On Thu, Dec 29, 2022 at 01:48:42AM -0800, syzbot wrote:
> INFO: task kcompactd1:32 blocked for more than 143 seconds.
>       Not tainted 6.1.0-syzkaller-14594-g72a85e2b0a1e #0
> "echo 0 > /proc/sys/kernel/hung_task_timeout_secs" disables this message.
> task:kcompactd1      state:D stack:26360 pid:32    ppid:2      flags:0x00004000
> Call Trace:
>  <TASK>
>  context_switch kernel/sched/core.c:5244 [inline]
>  __schedule+0x9d1/0xe40 kernel/sched/core.c:6555
>  schedule+0xcb/0x190 kernel/sched/core.c:6631
>  io_schedule+0x83/0x100 kernel/sched/core.c:8811
>  folio_wait_bit_common+0x8ca/0x1390 mm/filemap.c:1297
>  folio_lock include/linux/pagemap.h:938 [inline]

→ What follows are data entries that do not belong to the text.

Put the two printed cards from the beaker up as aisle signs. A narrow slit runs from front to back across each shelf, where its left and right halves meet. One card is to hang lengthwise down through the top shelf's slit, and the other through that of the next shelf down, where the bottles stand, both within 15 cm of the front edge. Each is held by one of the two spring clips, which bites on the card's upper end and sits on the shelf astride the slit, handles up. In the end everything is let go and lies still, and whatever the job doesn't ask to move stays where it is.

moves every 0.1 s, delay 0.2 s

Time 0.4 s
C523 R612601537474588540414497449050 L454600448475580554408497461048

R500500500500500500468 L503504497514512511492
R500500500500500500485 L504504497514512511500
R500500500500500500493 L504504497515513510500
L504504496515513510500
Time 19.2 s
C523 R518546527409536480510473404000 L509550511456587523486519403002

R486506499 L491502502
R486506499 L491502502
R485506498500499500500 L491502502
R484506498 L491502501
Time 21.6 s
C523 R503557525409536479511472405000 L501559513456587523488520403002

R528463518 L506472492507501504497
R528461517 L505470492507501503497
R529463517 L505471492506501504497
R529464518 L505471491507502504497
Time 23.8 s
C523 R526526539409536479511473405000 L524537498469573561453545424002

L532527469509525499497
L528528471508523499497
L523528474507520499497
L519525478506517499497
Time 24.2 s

>  __unmap_and_move+0x835/0x12a0 mm/migrate.c:1040
>  unmap_and_move+0x28f/0xd80 mm/migrate.c:1194
>  migrate_pages+0x50f/0x14d0 mm/migrate.c:1477
>  compact_zone+0x2893/0x37a0 mm/compaction.c:2413
>  proactive_compact_node mm/compaction.c:2665 [inline]

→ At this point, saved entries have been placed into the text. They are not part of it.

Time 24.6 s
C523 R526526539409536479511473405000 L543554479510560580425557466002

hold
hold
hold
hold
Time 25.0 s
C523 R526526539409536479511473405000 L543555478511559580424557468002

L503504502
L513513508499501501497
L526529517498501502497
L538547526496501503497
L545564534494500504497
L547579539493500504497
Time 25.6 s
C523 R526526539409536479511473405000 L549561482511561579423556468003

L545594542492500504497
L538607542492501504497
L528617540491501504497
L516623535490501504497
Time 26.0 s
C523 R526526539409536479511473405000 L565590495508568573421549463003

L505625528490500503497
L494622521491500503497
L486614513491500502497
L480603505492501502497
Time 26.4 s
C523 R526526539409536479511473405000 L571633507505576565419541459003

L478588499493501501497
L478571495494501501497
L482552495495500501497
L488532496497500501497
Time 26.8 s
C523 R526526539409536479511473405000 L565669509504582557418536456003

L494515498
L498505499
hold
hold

>  kcompactd+0x1b46/0x2750 mm/compaction.c:2975

OK, so kcompactd is trying to compact a zone, has called folio_lock()
and whoever has the folio locked has had it locked for 143 seconds.

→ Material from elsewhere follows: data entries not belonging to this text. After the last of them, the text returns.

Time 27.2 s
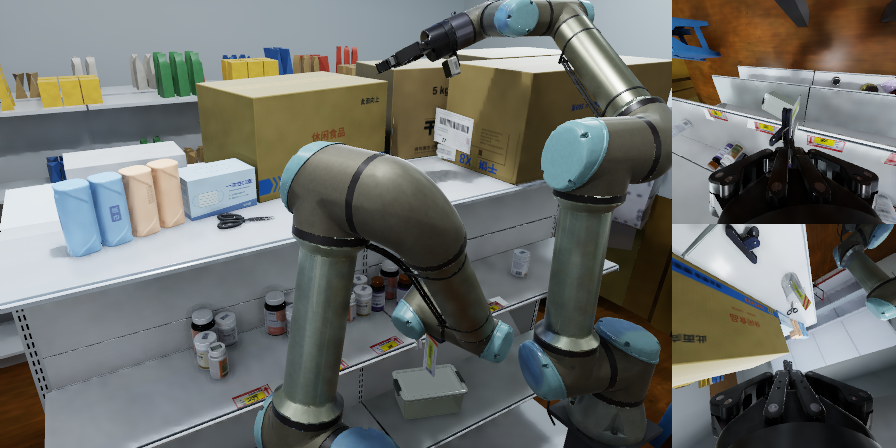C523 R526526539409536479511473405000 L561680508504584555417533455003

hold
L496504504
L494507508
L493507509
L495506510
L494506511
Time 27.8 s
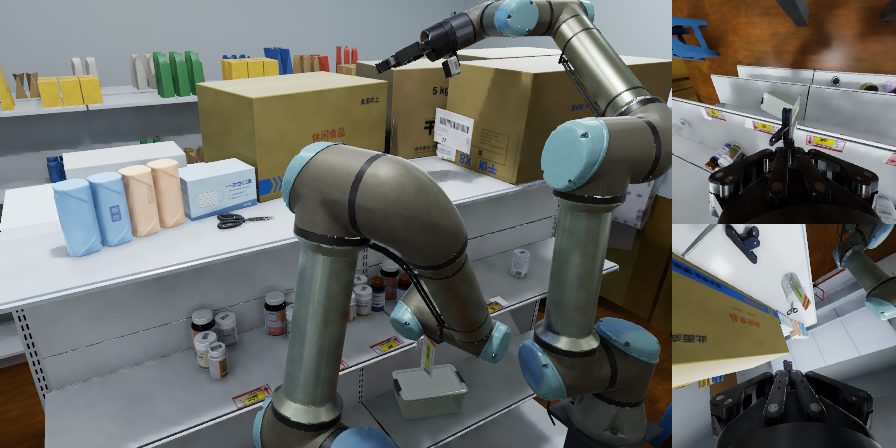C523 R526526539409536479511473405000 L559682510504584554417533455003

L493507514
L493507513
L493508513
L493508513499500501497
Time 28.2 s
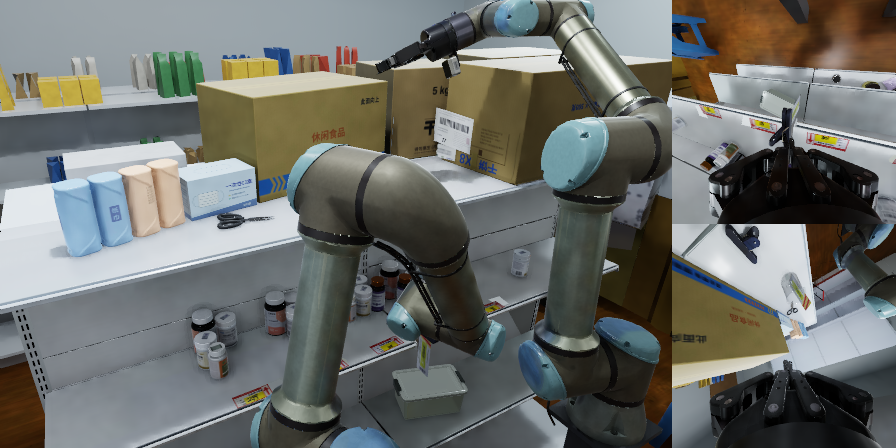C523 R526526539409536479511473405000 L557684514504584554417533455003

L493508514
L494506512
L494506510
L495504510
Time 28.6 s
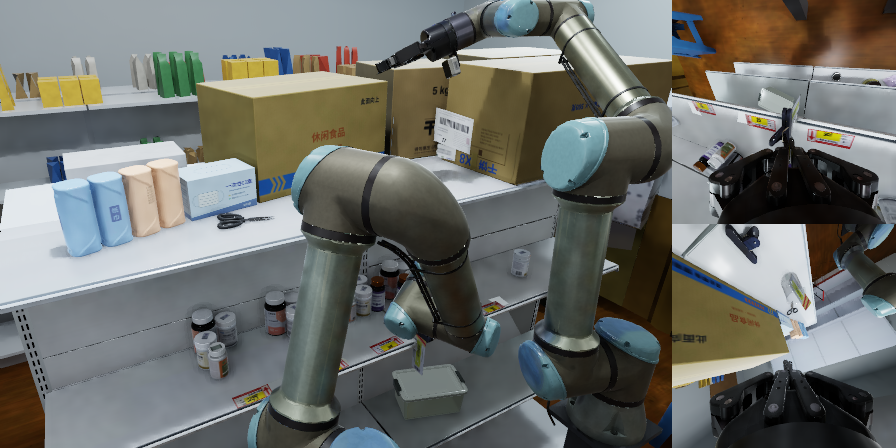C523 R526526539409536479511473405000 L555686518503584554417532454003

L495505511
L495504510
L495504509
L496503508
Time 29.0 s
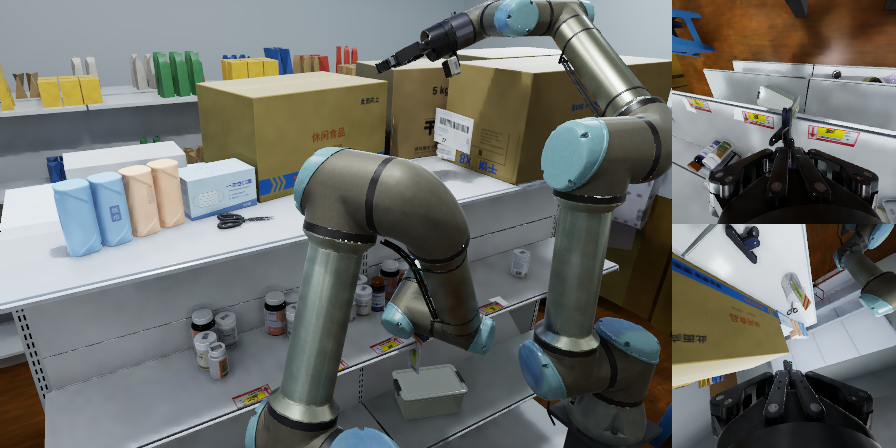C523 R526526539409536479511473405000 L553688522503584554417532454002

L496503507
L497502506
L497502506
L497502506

That seems like quite a long time.  Probably it is locked waiting
for I/O.

> NMI backtrace for cpu 1
[...]
>  lock_release+0x81/0x870 kernel/locking/lockdep.c:5679
>  rcu_read_unlock include/linux/rcupdate.h:797 [inline]
>  folio_evictable+0x1df/0x2d0 mm/internal.h:140
>  move_folios_to_lru+0x324/0x25c0 mm/vmscan.c:2413
>  shrink_inactive_list+0x60b/0xca0 mm/vmscan.c:2529
>  shrink_list mm/vmscan.c:2767 [inline]
>  shrink_lruvec+0x449/0xc50 mm/vmscan.c:5951
>  shrink_node_memcgs+0x35c/0x780 mm/vmscan.c:6138
>  shrink_node+0x299/0x1050 mm/vmscan.c:6169
>  shrink_zones+0x4fb/0xc40 mm/vmscan.c:6407
>  do_try_to_free_pages+0x215/0xcd0 mm/vmscan.c:6469
>  try_to_free_pages+0x3e8/0xc60 mm/vmscan.c:6704
>  __perform_reclaim mm/page_alloc.c:4750 [inline]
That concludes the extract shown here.